What about the rest? Well it doesn’t take a genius to realise that if theories  1 through 4 dominate educational thought, then students discovering things for themselves (1&3), in groups (2), without a teacher acting as an authority figure declaiming the truth (4) is the ideal model for how learning should operate. No wonder I was continually being exhorted to organise group work. Meanwhile 6 & 7 explained all that emphasis that a science teacher is supposed to put on investigations and on “How Science Works”. Students need to learn “scientific literacy” not the facts of science.

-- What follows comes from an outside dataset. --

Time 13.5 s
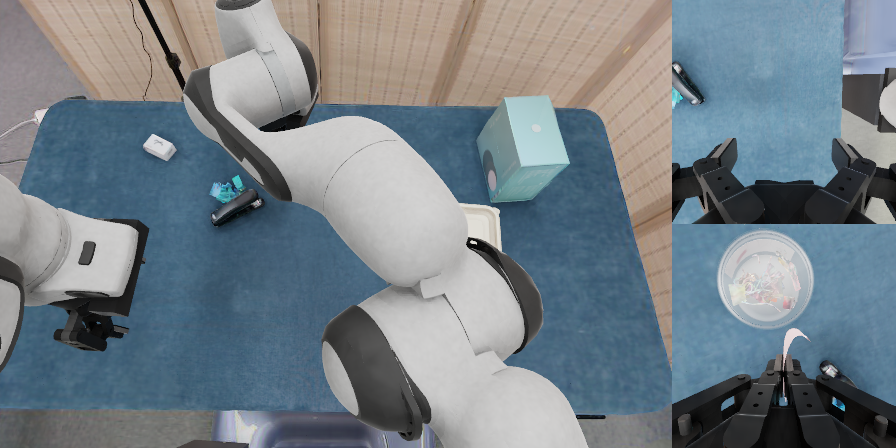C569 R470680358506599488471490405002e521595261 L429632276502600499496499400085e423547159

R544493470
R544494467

When you think about it, it is quite liberating to do theory driven education. Pick a theory you like, it doesn’t have to be one of the seven above, it can be anything with a touch of logical consistency about it and at least one obscure journal paper as “evidence”. Remodel your teaching to suit, develop materials, convert your fellow teachers and no doubt your passion will mean that your outcomes improve. Before you know it you’re a consultant, write a book, write two, market a system, save the world!

It is also quite hard to teach without a theory, how do you proceed if you have no idea how knowledge can be inculcated? I suspect, consciously or not, that we all have an idea (maybe it is not fleshed out into a full blown theory) about how learning and the development of knowledge occurs, and we teach accordingly.

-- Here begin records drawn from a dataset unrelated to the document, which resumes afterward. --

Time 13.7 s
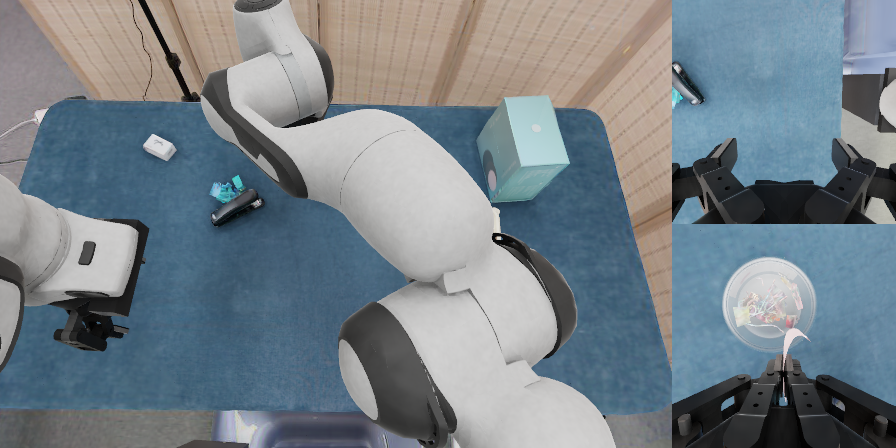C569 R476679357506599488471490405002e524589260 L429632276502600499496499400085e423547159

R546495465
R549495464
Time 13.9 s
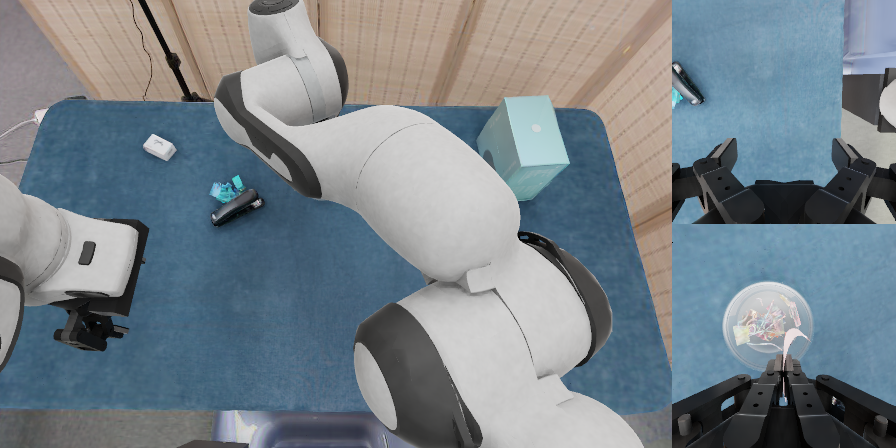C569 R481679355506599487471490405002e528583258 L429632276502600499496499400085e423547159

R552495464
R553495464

So I’ve been at this ten years, what is my unscientific theory of learning?

It is sort of Piaget and runs…

  • We carry within us a model of how we think the world works, any new knowledge has to be consistent with that model.
  • The most likely fate for knowledge that is inconsistent with the existing model is its rejection, perhaps with lip service being paid to pacify the teacher. Only very rarely will the model be adapted to match the new knowledge
  • Knowledge is individually constructed upon the existing model, but the “experience” of the new knowledge can be reading, watching or hearing, it need not be physically experienced or discovered.
  • Oh and I’m a scientist so there is such a thing as objective truth, most knowledge is not relative.

Am I prepared to defend this theory – yes. Do I secretly still think that abstract reasoning is a teenage phenomenon – yeah secretly. Do I believe my theory is true – I hope it contains grains of truth, but as a good scientist I have to admit it might be complete nonsense.

Am I somewhat ashamed to be found to be holding views unsupported by science – yes, but if I’ve learnt anything from reading Piaget it is that kids will defend utterly ridiculous theories of how the world works and will fight to maintain the logical consistency of those theories while flying in the face of facts – as adults I imagine we are just better at disguising the process.